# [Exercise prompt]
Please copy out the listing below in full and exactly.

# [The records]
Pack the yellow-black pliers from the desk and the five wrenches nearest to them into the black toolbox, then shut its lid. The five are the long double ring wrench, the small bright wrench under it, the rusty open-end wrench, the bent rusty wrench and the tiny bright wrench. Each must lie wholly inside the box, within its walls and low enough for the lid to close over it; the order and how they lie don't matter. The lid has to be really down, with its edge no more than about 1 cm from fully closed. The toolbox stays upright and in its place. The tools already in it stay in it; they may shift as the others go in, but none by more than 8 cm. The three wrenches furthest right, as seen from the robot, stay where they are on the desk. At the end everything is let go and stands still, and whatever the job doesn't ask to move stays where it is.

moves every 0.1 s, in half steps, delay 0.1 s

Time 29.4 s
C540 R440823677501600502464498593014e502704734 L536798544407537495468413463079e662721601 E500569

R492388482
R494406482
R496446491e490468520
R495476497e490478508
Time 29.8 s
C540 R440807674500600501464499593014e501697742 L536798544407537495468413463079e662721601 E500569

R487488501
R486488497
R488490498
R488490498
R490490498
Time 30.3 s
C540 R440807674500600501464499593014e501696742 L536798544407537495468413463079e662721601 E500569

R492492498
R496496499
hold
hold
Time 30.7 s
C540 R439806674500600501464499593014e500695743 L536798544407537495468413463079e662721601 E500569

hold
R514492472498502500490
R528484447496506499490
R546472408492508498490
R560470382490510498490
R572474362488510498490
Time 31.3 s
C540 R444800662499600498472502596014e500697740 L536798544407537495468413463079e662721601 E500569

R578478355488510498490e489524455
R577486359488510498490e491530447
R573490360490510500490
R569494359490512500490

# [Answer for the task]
Pack the yellow-black pliers from the desk and the five wrenches nearest to them into the black toolbox, then shut its lid. The five are the long double ring wrench, the small bright wrench under it, the rusty open-end wrench, the bent rusty wrench and the tiny bright wrench. Each must lie wholly inside the box, within its walls and low enough for the lid to close over it; the order and how they lie don't matter. The lid has to be really down, with its edge no more than about 1 cm from fully closed. The toolbox stays upright and in its place. The tools already in it stay in it; they may shift as the others go in, but none by more than 8 cm. The three wrenches furthest right, as seen from the robot, stay where they are on the desk. At the end everything is let go and stands still, and whatever the job doesn't ask to move stays where it is.

moves every 0.1 s, in half steps, delay 0.1 s

Time 29.4 s
C540 R440823677501600502464498593014e502704734 L536798544407537495468413463079e662721601 E500569

R492388482
R494406482
R496446491e490468520
R495476497e490478508
Time 29.8 s
C540 R440807674500600501464499593014e501697742 L536798544407537495468413463079e662721601 E500569

R487488501
R486488497
R488490498
R488490498
R490490498
Time 30.3 s
C540 R440807674500600501464499593014e501696742 L536798544407537495468413463079e662721601 E500569

R492492498
R496496499
hold
hold
Time 30.7 s
C540 R439806674500600501464499593014e500695743 L536798544407537495468413463079e662721601 E500569

hold
R514492472498502500490
R528484447496506499490
R546472408492508498490
R560470382490510498490
R572474362488510498490
Time 31.3 s
C540 R444800662499600498472502596014e500697740 L536798544407537495468413463079e662721601 E500569

R578478355488510498490e489524455
R577486359488510498490e491530447
R573490360490510500490
R569494359490512500490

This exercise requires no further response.